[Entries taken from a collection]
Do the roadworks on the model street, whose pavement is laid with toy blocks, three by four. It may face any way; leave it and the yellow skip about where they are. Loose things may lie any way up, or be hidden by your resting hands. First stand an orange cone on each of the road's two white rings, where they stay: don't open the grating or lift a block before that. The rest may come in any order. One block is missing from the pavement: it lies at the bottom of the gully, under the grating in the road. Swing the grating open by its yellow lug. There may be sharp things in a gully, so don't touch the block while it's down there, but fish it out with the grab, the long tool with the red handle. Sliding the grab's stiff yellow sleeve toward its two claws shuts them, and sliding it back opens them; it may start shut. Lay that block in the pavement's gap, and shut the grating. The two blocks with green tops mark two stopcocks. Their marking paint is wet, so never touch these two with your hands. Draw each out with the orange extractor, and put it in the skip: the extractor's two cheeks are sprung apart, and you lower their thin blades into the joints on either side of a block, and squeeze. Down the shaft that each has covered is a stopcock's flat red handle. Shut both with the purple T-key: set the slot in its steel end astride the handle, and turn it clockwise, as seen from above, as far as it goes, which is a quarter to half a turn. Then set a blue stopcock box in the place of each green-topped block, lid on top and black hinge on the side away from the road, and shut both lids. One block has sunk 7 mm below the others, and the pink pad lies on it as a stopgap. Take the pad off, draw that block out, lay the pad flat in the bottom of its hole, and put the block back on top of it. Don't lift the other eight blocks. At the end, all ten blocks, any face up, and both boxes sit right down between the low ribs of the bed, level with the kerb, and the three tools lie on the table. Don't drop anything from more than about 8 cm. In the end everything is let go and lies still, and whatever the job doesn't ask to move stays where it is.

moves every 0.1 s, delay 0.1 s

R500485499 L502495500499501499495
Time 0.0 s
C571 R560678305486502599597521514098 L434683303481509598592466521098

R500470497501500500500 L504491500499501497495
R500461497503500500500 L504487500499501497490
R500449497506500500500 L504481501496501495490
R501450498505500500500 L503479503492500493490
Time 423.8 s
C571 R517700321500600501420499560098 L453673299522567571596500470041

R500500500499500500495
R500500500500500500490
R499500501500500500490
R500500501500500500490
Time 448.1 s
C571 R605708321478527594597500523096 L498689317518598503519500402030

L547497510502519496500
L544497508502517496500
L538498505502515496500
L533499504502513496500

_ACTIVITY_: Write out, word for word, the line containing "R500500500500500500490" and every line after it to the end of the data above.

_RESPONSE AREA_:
R500500500500500500490
R499500501500500500490
R500500501500500500490
Time 448.1 s
C571 R605708321478527594597500523096 L498689317518598503519500402030

L547497510502519496500
L544497508502517496500
L538498505502515496500
L533499504502513496500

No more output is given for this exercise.